Compute matrix in the form of:
$\left[ \left. A \right|I \right]$
The augment matrix with identity matrix is:
$\left[ \left. A \right|I \right]=\left[ \begin{matrix}
2 & 2 & -1 & 1 & 0 & 0 \\
0 & 3 & -1 & 0 & 1 & 0 \\
-1 & -2 & 1 & 0 & 0 & 1 \\
\end{matrix} \right]$
Now, by using the row operations we will reduce the matrix into row-echelon form for the inverse as below:
$\begin{align}
& {{R}_{3}}\to {{R}_{3}}+\frac{1}{2}\times {{R}_{1}}, \\
& {{R}_{3}}\to {{R}_{3}}+\frac{1}{3}\times {{R}_{2}} \\
\end{align}$
The resulting matrix is:
$\left[ \begin{matrix}
2 & 2 & -1 & 1 & 0 & 0 \\
0 & 3 & -1 & 0 & 1 & 0 \\
0 & 0 & \frac{1}{6} & \frac{1}{2} & \frac{1}{3} & 1 \\
\end{matrix} \right]$
Again, apply the row operations as below:
$\begin{align}
& {{R}_{3}}\to 6\times {{R}_{3}}, \\
& {{R}_{2}}\to {{R}_{2}}+1\times {{R}_{3}}, \\
& {{R}_{1}}\to {{R}_{1}}+1\times {{R}_{2}}, \\
& {{R}_{2}}\to \frac{1}{3}\times {{R}_{2}}, \\
& {{R}_{1}}\to {{R}_{1}}-2\times {{R}_{2}}, \\
& {{R}_{1}}\to \frac{1}{2}\times {{R}_{1}} \\
\end{align}$
The resulting matrix is:
$\begin{align}
& \left[ \left.
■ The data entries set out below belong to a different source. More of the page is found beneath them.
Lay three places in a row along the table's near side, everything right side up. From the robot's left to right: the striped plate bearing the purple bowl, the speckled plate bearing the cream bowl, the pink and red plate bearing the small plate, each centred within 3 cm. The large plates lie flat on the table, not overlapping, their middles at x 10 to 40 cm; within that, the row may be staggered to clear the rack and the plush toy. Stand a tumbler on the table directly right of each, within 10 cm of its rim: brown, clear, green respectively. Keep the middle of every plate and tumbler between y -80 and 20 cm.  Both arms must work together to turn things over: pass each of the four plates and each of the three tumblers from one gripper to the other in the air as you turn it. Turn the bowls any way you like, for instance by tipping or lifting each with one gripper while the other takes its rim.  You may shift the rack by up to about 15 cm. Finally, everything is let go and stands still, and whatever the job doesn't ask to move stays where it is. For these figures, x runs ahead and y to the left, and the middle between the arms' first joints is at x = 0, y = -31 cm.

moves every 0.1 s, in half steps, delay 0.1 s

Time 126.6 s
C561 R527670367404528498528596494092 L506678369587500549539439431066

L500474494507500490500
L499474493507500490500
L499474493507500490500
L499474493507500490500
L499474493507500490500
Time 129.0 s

A \right|I \right]=\left[ \begin{matrix}
1 & 0 & 0 & 1 & 0 & 1 \\
0 & 1 & 0 & 1 & 1 & 2 \\
0 & 0 & 1 & 3 & 2 & 6 \\
\end{matrix} \right] \\
& =\left[ \left. I \right|B \right]
\end{align}$
Where ${{A}^{-1}}=\left[ B \right]$
Therefore, the inverse of the matrix is:
${{A}^{-1}}=\left[ \begin{matrix}
1 & 0 & 1 \\
1 & 1 & 2 \\
3 & 2 & 6 \\
\end{matrix} \right]$
Now, check the result for
$ A{{A}^{-1}}={{I}_{3}}$ And ${{A}^{-1}}A={{I}_{3}}$
Here, $ A=\left[ \begin{matrix}
2 & 2 & -1 \\
0 & 3 & -1 \\
-1 & -2 & 1 \\
\end{matrix} \right]$
So, $\begin{align}
& A{{A}^{-1}}=\left[ \begin{matrix}
2 & 2 & -1 \\
0 & 3 & -1 \\
-1 & -2 & 1 \\
\end{matrix} \right]\left[ \begin{matrix}
1 & 0 & 1 \\
1 & 1 & 2 \\
3 & 2 & 6 \\
\end{matrix} \right] \\
& A{{A}^{-1}}=\left[ \begin{matrix}
2+2+\left( -3 \right) & 0+2+\left( -2 \right) & 2+4+\left( -6 \right) \\
0+3+\left( -3 \right) & 0+3+\left( -2 \right) & 0+6+\left( -6 \right) \\
\left( -1 \right)+\left( -2 \right)+3 & 0+\left( -2 \right)+2 & \left( -1 \right)+\left( -4 \right)+6 \\
\end{matrix} \right] \\
& =\left[ \begin{matrix}
1 & 0 & 0 \\
0 & 1 & 0 \\
1 & 0 & 1 \\
\end{matrix} \right] \\
& A{{A}^{-1}}={{I}_{3}}
\end{align}$
And, $\begin{align}
& {{A}^{-1}}A=\left[ \begin{matrix}
1 & 0 & 1 \\
1 & 1 & 2 \\
3 & 2 & 6 \\
\end{matrix} \right]\left[ \begin{matrix}
2 & 2 & -1 \\
0 & 3 & -1 \\
-1 & -2 & 1 \\
\end{matrix} \right] \\
& =\left[ \begin{matrix}
2+0+1 & 2+0+\left( -2 \right) & \left( -1 \right)+0+1 \\
2+0+\left( -2 \right) & 2+3+\left( -4 \right) & \left( -1 \right)+\left( -1 \right)+2 \\
6+0+\left( -6 \right) & 6+6+\left( -12 \right) & \left( -3 \right)+\left( -2 \right)+6 \\
\end{matrix} \right] \\
& =\left[ \begin{matrix}
1 & 0 & 0 \\
0 & 1 & 0 \\
0 & 0 & 1 \\
\end{matrix} \right] \\
& {{A}^{-1}}A={{I}_{3}}
\end{align}$
Thus, $ A{{A}^{-1}}={{I}_{3}}$ and ${{A}^{-1}}A={{I}_{_{3}}}$.